In 1995, Netscape Navigator added a feature called “server push”, which allowed servers to send new versions of an image or HTML page to that browser, as part of a multipart HTTP response (see History section, below), using the content type multipart/x-mixed-replace. Since 2004, Gecko-based browsers such as Firefox accept multipart responses to XHR, which can therefore be used as a streaming Comet transport.[9] On the server side, each message is encoded as a separate portion of the multipart response, and on the client, the callback function provided to the XHR onreadystatechange function will be called as each message arrives. This functionality is only included in Gecko-based browsers, though there is discussion of adding it to Webkit.

Instead of creating a multipart response, and depending on the browser to transparently parse each event, it is also possible to generate a custom data format for an XHR response, and parse out each event using browser-side JavaScript, relying only on the browser firing the onreadystatechange callback each time it receives new data.

Ajax with long polling

None of the above streaming transports works across all modern browsers without causing negative side-effects in any—forcing Comet developers to implement several complex streaming transports, switching between them depending on the browser.

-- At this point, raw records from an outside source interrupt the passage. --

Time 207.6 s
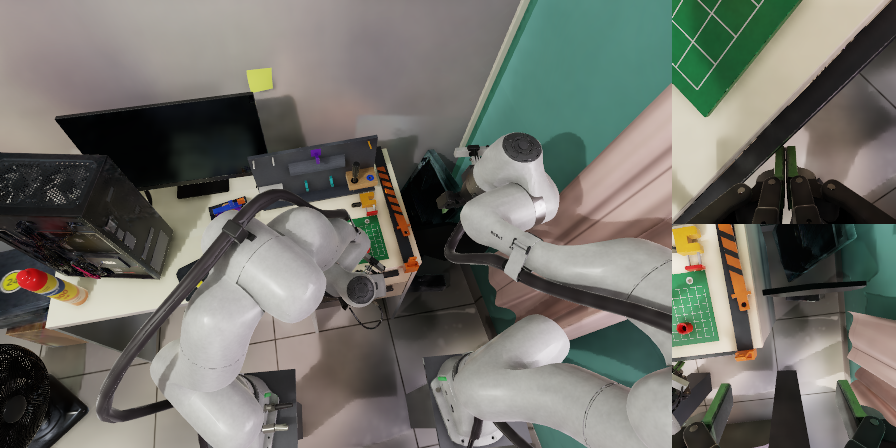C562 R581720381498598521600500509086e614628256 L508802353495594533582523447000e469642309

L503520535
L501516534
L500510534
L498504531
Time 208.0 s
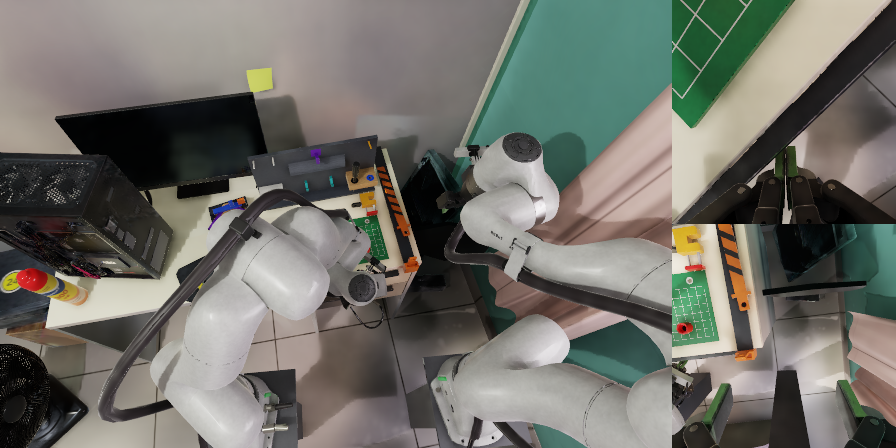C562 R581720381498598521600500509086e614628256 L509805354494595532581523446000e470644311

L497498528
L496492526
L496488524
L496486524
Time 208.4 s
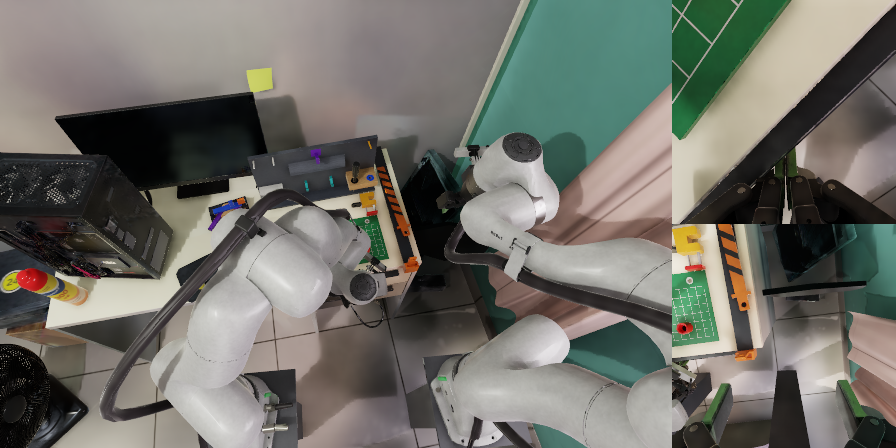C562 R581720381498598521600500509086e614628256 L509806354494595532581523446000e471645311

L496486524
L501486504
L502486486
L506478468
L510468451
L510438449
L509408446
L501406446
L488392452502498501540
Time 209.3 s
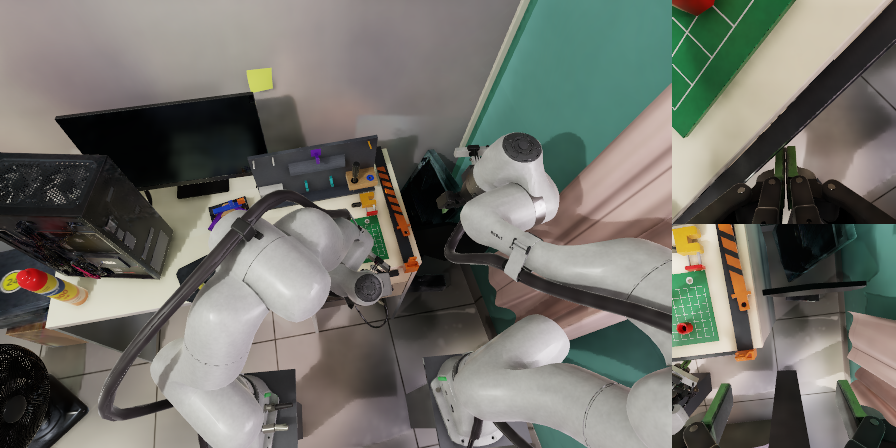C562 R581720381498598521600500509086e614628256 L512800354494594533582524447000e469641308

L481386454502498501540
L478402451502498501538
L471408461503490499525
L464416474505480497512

Consequently many Comet applications instead opt for long polling, which is easier to implement on the browser side, and works, at minimum, in every browser that supports XHR. As the name suggests, long polling requires the client to poll the server for an event (or set of events). The browser makes an Ajax-style request to the server, which is kept open until the server has new data to send to the browser, which is sent to the browser in a complete response. The browser initiates a new long polling request in order to obtain subsequent events.

Specific technologies for accomplishing long-polling include the following.

XMLHttpRequest long polling

For the most part, XMLHttpRequest long polling works like any standard use of XHR. The browser makes an asynchronous request of the server, which may wait for data to be available before responding. The response can contain encoded data (typically XML or JSON) or Javascript to be executed by the client. At the end of the processing of the response, the browser creates and sends another XHR, to await the next event. Thus the browser always keeps a request outstanding with the server, to be answered as each event occurs.

Script tag long polling

While any Comet transport can be made to work across subdomains, none of the above transports can be used across different second-level domains (SLDs), due to browser security policies designed to prevent cross-site scripting attacks.[11] That is, if the main web page is served from one SLD, and the Comet server is located at another SLD, Comet events cannot be used to modify the HTML and DOM of the main page, using those transports. This problem can be side-stepped by creating a proxy server in front of one or both sources, making them appear to originate from the same domain. However, this is often undesirable for complexity or performance reasons.

Unlike IFrames or XMLHttpRequest objects, script tags can be pointed at any URI, and JavaScript code in the response will be executed in the current HTML document. This creates a potential security risk for both servers involved, though the risk to the data provider (in our case, the Comet server) can be avoided using JSONP.

A long-polling Comet transport can be created by dynamically creating script elements, and setting their source to the location of the Comet server, which then sends back JavaScript (or JSONP) with some event as its payload. Each time the script request is completed, the browser opens a new one, just as in the XHR long polling case. This method has the advantage of being cross-browser while still allowing cross-domain implementations.